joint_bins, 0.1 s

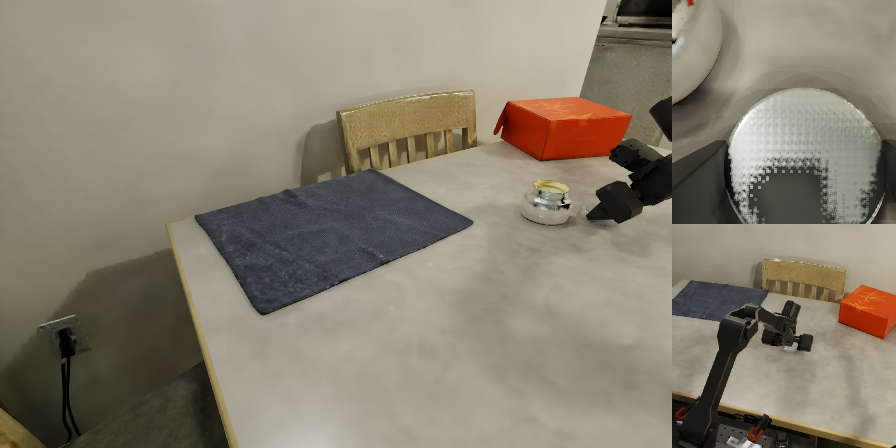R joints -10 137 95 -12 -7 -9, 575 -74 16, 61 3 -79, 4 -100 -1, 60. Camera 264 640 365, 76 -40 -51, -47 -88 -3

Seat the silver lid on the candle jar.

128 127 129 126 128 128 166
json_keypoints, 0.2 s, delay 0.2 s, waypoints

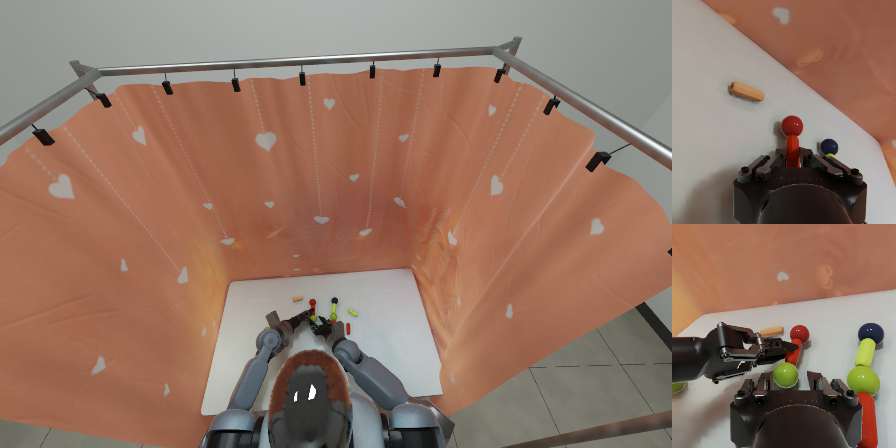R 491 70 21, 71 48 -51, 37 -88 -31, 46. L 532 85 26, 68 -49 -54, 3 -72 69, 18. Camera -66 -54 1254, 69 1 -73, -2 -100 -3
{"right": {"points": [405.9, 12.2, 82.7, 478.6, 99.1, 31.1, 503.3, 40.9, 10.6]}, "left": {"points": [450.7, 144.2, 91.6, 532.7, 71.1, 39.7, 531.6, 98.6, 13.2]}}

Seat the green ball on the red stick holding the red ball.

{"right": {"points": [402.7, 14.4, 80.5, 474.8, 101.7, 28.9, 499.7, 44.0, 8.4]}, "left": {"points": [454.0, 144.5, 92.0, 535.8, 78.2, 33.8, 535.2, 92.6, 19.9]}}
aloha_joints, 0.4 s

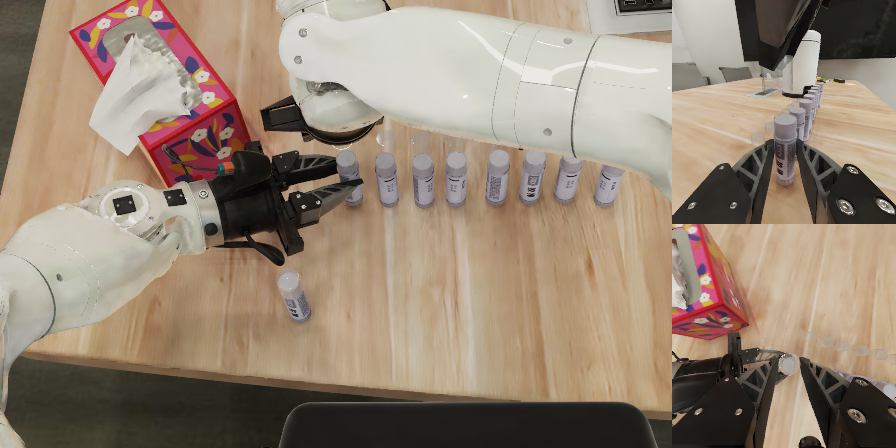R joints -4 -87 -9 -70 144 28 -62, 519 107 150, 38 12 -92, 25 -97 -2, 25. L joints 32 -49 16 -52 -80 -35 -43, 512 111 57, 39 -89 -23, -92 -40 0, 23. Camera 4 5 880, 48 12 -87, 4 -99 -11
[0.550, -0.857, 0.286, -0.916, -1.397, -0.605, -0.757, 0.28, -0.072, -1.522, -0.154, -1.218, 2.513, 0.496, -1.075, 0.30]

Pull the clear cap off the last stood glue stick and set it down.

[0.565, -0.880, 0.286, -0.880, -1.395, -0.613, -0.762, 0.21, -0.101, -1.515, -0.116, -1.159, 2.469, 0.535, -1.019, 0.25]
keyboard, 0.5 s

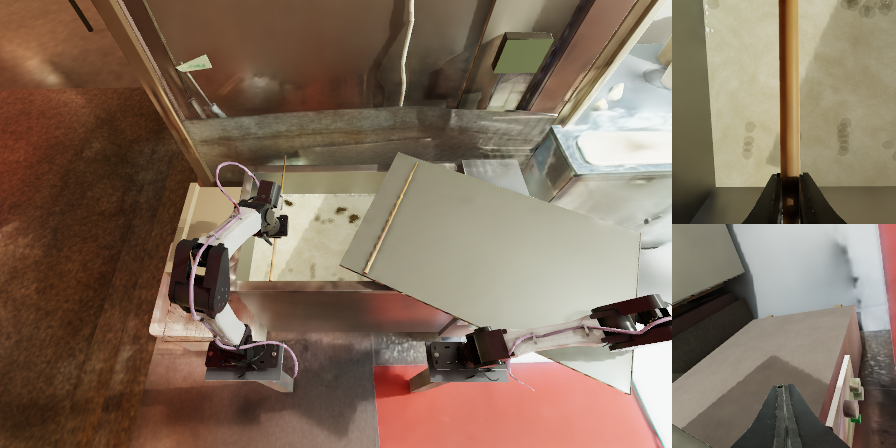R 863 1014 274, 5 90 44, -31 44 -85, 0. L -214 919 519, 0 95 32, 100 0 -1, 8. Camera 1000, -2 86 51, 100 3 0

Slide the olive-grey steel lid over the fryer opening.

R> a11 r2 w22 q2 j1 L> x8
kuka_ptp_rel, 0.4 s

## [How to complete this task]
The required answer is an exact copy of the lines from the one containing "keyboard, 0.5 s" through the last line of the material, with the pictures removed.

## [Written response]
keyboard, 0.5 s

R 863 1014 274, 5 90 44, -31 44 -85, 0. L -214 919 519, 0 95 32, 100 0 -1, 8. Camera 1000, -2 86 51, 100 3 0

Slide the olive-grey steel lid over the fryer opening.

R> a11 r2 w22 q2 j1 L> x8
kuka_ptp_rel, 0.4 s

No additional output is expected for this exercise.